Он долго смотрит на меня, раскачиваясь в кресле вперед-назад.

– Что Сольвейг умерла до того, как получила избавление от грехов. Поэтому Господь решает, будет ли она жить на небе или в раю.

– Он боится, – вставляет тетя Борга.

– Боится чего? – с любопытством спрашиваю я.

– Остаться один, – продолжает дядя Борга. – Свейн знает, что его никогда не пустят на небо, потому что люди, которые не взрастили своей веры больше, чем с горчичное семечко, при жизни, в лучшем случае проведут загробную жизнь в раю, не попав на небо.

– Сольвейг рассказывала, что он изменился после того, как опять заболел. – Гунхильд складывает руки на столе и переводит взгляд с меня на стаканчик с лимонадом передо мной.

– Заболел? – я сжимаю зубы и делаю еще глоток горького лимонада. – Он болел?

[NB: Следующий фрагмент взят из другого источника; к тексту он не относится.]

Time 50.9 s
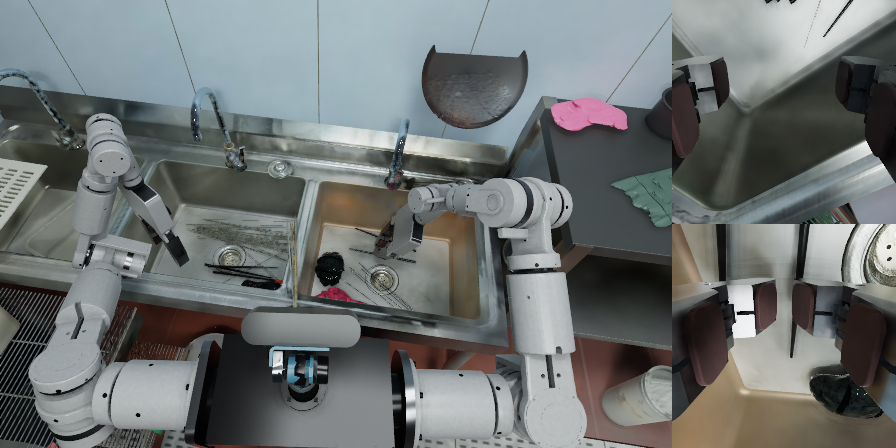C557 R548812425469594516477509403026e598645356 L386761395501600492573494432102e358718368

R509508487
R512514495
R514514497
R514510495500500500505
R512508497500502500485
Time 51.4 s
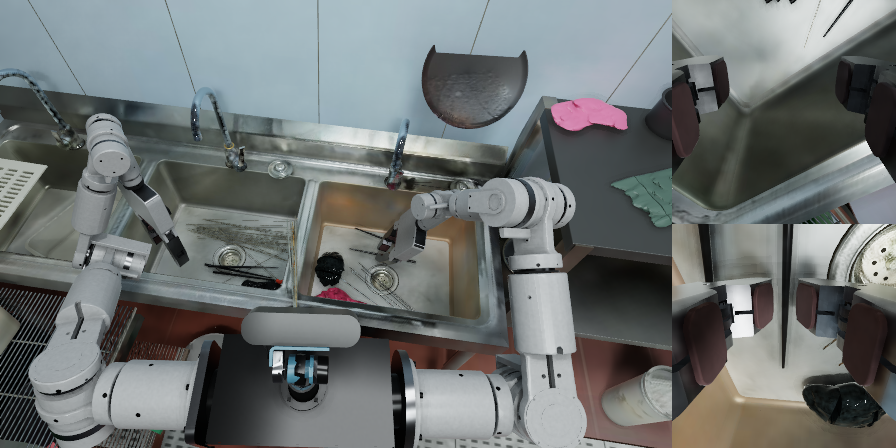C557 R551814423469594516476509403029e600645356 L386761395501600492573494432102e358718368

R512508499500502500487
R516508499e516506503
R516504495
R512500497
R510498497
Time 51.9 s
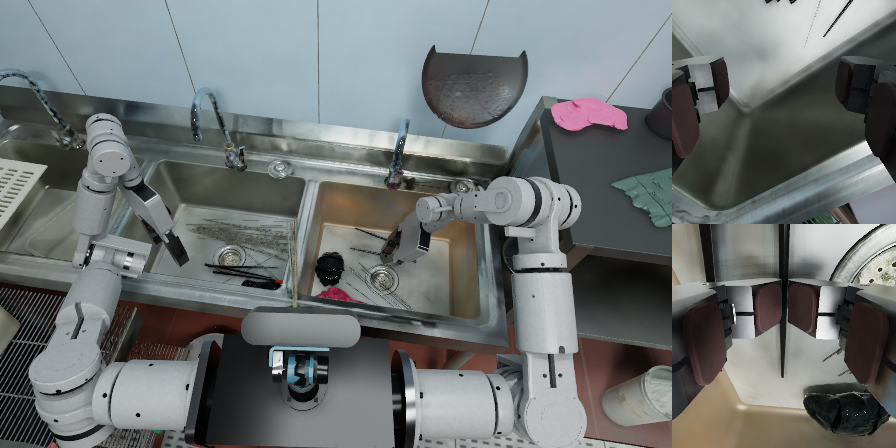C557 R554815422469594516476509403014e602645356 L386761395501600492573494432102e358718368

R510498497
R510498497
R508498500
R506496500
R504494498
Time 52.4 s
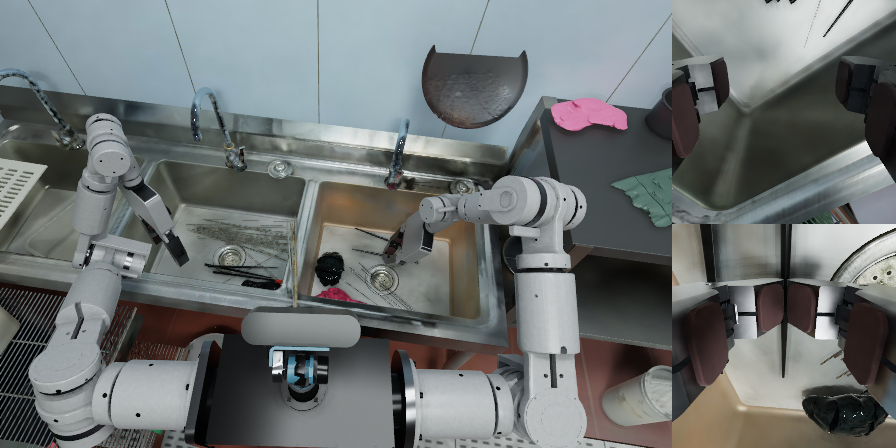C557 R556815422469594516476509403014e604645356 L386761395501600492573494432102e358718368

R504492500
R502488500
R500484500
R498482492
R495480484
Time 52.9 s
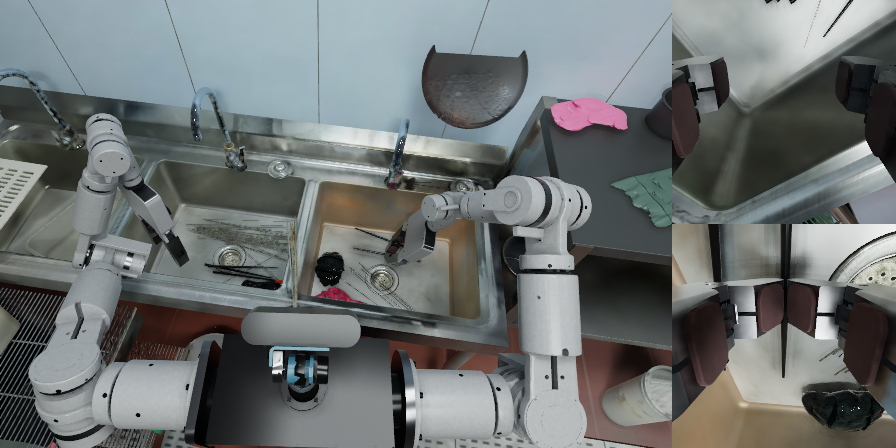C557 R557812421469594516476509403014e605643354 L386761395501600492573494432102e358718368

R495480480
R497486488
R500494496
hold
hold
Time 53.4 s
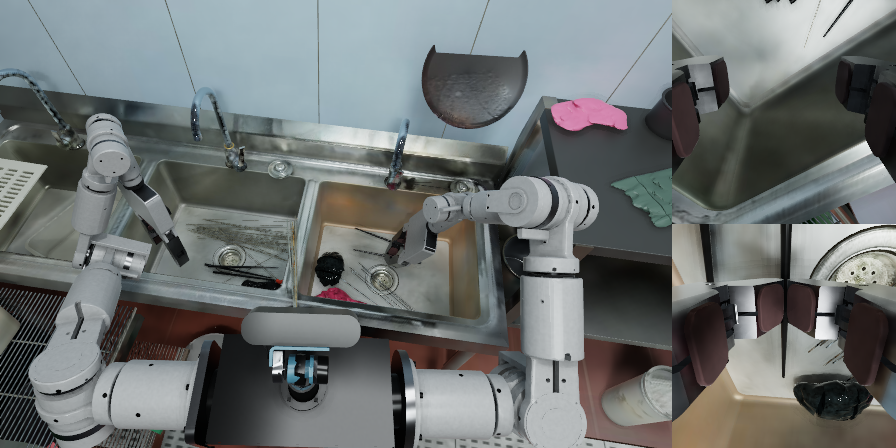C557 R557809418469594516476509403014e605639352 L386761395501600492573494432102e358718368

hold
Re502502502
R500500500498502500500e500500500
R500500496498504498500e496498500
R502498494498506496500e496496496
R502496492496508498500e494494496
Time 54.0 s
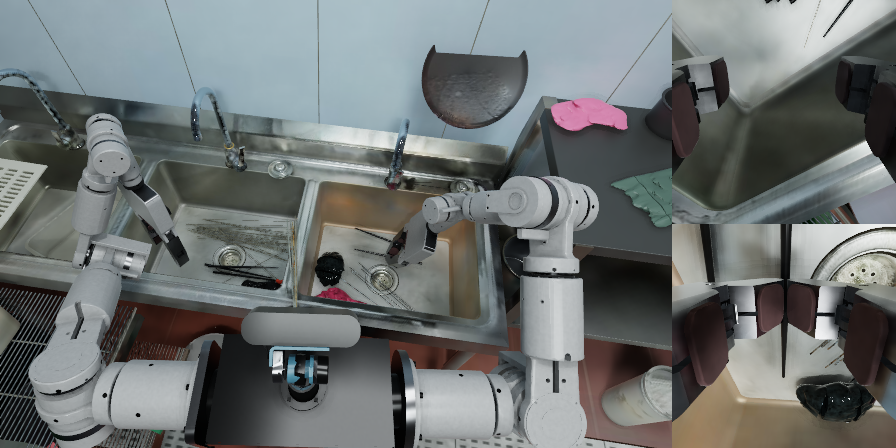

– Да. В молодости у Свейна была опухоль мозга. – Она спешит долить лимонада в мой стакан и продолжает. – Ее удалили, и он выздоровел. Когда Сольвейг звонила, она рассказала, что Свейну опять стало хуже, и она отвела его к врачу, который нашел новые опухоли. Рак распространился.

– Когда он позвонил, я сказал, что ему нужно попросить об избавлении, и он исцелится в царстве Божьем, как только подтвердит свою преданность Богу, – говорит дядя из гостиной.

– Исцелится?

– Пламя святого духа божьего может выжечь рак, так же, как оно выжигает вирусы и бактерии. Даже если нервы, клетки или плоть мертвы, их можно исцелить, если они находятся в божьем месте.

– И что он на это ответил?

– Он сказал, что сначала ему нужно знать, где находится мать. – говорит Гунхильд, вздыхая. – Наверное, это лучшее, на что можно надеяться, учитывая обстоятельства.

– На что?

Она благоговейно улыбается.

– На то, что ему разрешат снова с ней встретиться.

– В раю? – спрашиваю я.

Она складывает руки и кивает.

– Но не на небесах?

Гунхильд Борг продолжает улыбаться, сильнее сжимая руки.

– Нет. Не на небесах.

В гостиной ее муж возвращается к чтению газеты, прибавляя звук радио и снова толкая кресло-качалку.

Глава 81

Когда мы с Миллой сидим в аэропорту Кристиансанна, звонит Кенни. У него такой голос, словно он только проснулся, хотя уже вечер.

– Выяснил что-нибудь еще?

– Ага, – довольно отвечает Кенни.

– И что же?

– Мать Борга в молодости жила на севере Норвегии. Там у нее был молодой человек, говорят, именно там она и забеременела.

– Я знаю, – отвечаю я. – Мы только что общались с сестрой матери Борга. Теперь я понял, почему он так торопится завершить свой проект. Борг болен, и жить ему осталось недолго. Возвращайся домой. Нужно все обсудить. Думаю, Боргу удалось вернуться в Норвегию, нам нужно…

– Я не в Свольвере, – говорит Кенни. Милла сидит неподалеку от меня и работает на ноутбуке. Наши взгляды встречаются, пока я говорю с Кенни. Она криво улыбается, склоняет голову на плечо и смотрит в ожидании моей реакции. – Я в Осло, – продолжает Кенни, а я отворачиваюсь от Миллы и иду к окнам, выходящим на промзону.